PENTAGON STUDY DESCRIBES ABUSE BY SPECIAL UNITS

By Eric Schmitt

United States Special Operations troops employed a set of harsh,
unauthorized interrogation techniques against detainees in Iraq during
a four-month period in early 2004, long after approval for their use
was rescinded, according to a Pentagon inquiry released Friday.

The investigation is the last of 12 major inquiries to be made public
that focus on allegations of detainee abuse by American personnel in
Cuba, Afghanistan and Iraq, and the first to focus on Special
Operations troops, who operate with more latitude than other military
units. It detailed harsh treatment that continued at isolated bases
even after the abuses first surfaced at the Abu Ghraib prison.

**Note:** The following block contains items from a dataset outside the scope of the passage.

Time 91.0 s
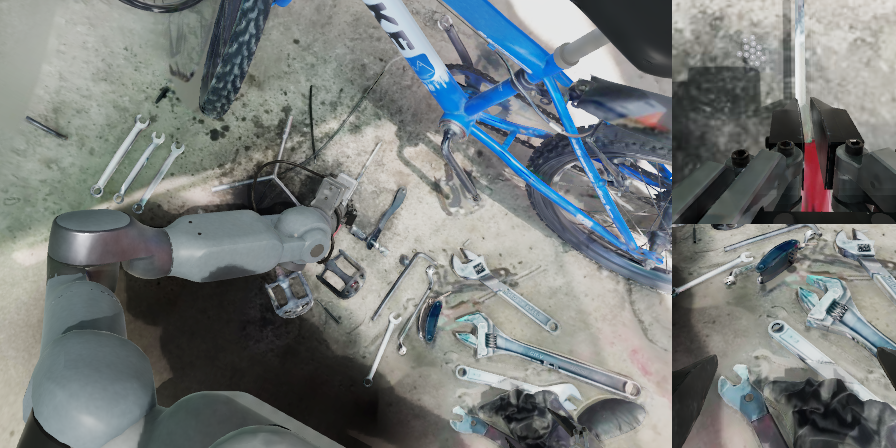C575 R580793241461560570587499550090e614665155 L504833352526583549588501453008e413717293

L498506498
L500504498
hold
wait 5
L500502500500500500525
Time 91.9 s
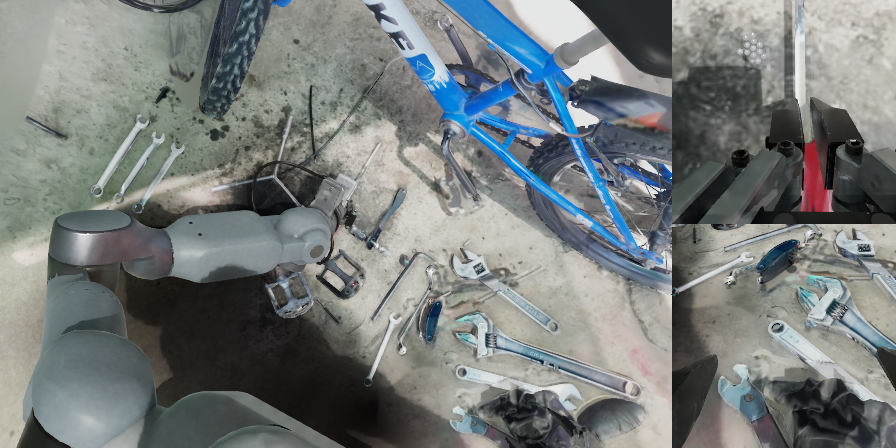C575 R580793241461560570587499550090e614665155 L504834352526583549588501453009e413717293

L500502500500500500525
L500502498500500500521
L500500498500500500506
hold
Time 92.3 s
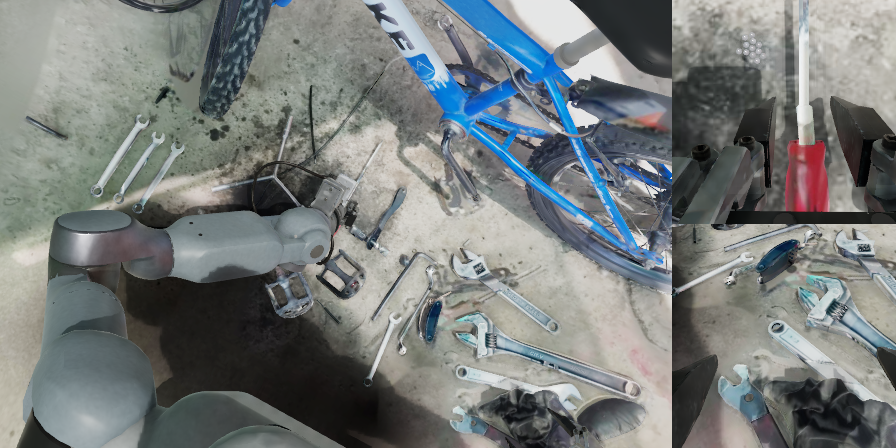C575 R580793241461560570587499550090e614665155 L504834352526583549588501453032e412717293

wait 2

Special Operations interrogators gave some detainees only bread or
crackers and water if they did not cooperate, according to the
investigation, by Brig. Gen. Richard P. Formica of the Army. One
prisoner was fed only bread and water for 17 days. Other detainees
were locked for as many as seven days in cells so small that they
could neither stand nor lie down, while interrogators played loud
music that disrupted their sleep.

The inquiry also determined that some detainees were stripped naked,
drenched with water and then interrogated in air-conditioned rooms or
in cold weather. General Formica said it appeared that members of the
Navy Seals had used that technique in the case of one detainee who
died after questioning in Mosul in 2004, but he reported that he had
no specific allegations that the use of the technique was related to
that death.

Despite the findings, General Formica recommended that none of the
service members be disciplined, saying what they did was wrong but not
deliberate abuse. He faulted "inadequate policy guidance" rather
than "personal failure" for the mistreatment, and cited the
dangerous environment in which Special Operations forces carried out
their missions. He said that, from his observations, none of the
detainees seemed to be the worse for wear because of the treatment.
"Seventeen days with only bread and water is too long," the general
concluded. But he added that the military command's surgeon general
had advised him "it would take longer than 17 days to develop a
protein or vitamin deficiency from a diet of bread and water."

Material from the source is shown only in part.